Евгения Гинзбург подробно описывает месячное путешествие из тюрьмы в транзитный лагерь во Владивостоке, плаванье на пароходе «Джурма» из Владивостока в Магадан, многообразные марши, поездки и перегоны, постепенно выстраивая мир, наделенный собственной «экономической» и «политической» географией, в контексте которой поселок Ягодный отнюдь не равнозначен Джелгале, а больница «Беличья» – магаданской транзитке.
Для них лагерь отличается от нормального мира не физически, а социально – и он не существует сам в себе: до заключенных доходят посылки, письма, новости, оттуда уходят беглецы и освобождающиеся. Пространство лагеря разомкнуто самим фактом существования внешнего мира и той цивилизационной нормы, которой рано или поздно, но все же предстоит переприсвоить эту территорию.

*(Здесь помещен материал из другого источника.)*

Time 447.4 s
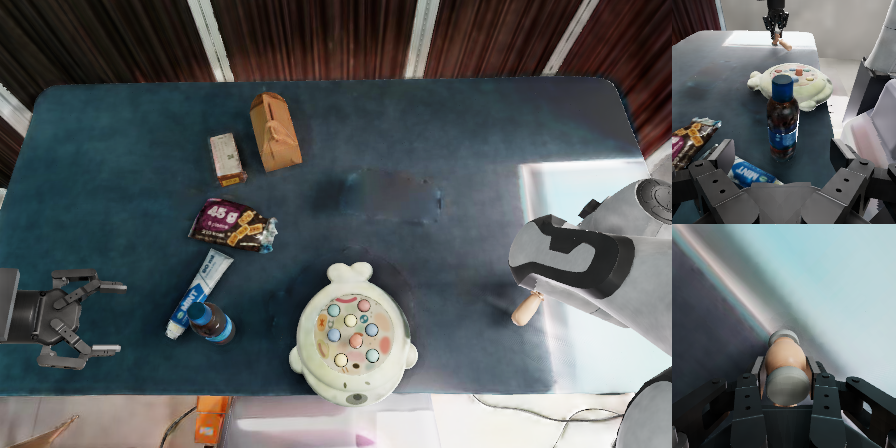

У Солженицына человек и в лагере не одинок, он живет по соседству с современниками, в той же стране, по соседству с человечеством, по законам человечества, – словом, хоть и в глухой неволе, но в мире людей жив человек. (Тимофеев 1991: 186)

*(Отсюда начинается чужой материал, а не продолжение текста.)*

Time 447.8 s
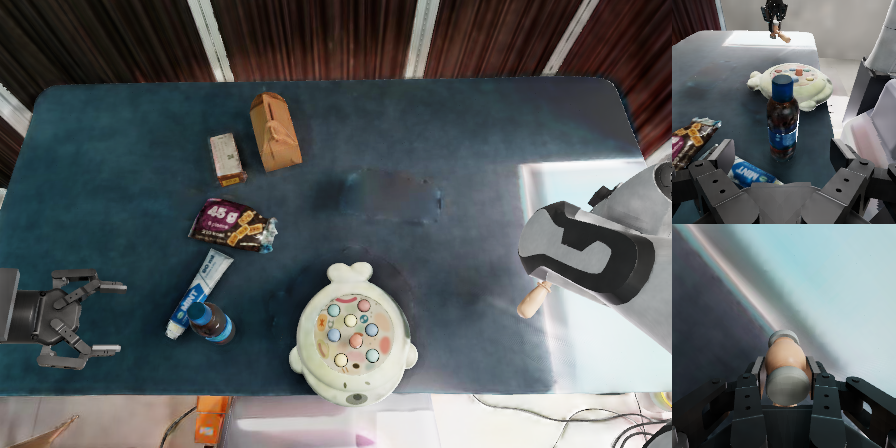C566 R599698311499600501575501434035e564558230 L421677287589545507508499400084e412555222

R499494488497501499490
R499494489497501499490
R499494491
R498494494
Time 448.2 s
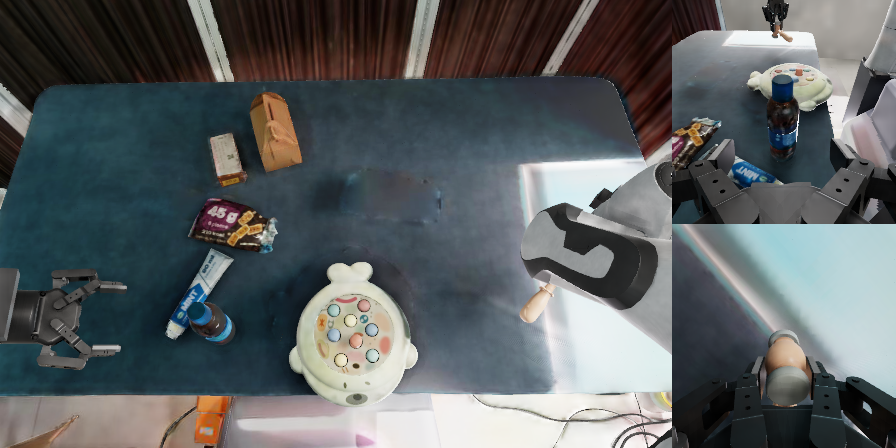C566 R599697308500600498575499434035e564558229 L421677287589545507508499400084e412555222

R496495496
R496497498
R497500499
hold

Как следствие – по тем самым законам человечества, – в лагере можно найти любовь всей жизни (Гинзбург), открыть для себя историю страны и языка (Солженицын), писать стихи[99], поддерживать и продолжать традиции семьи и среды (какими бы они ни были – в диапазоне от О. Волкова через Е. Олицкую до самого А. Жигулина), делать научные открытия и осваивать неожиданные специальности.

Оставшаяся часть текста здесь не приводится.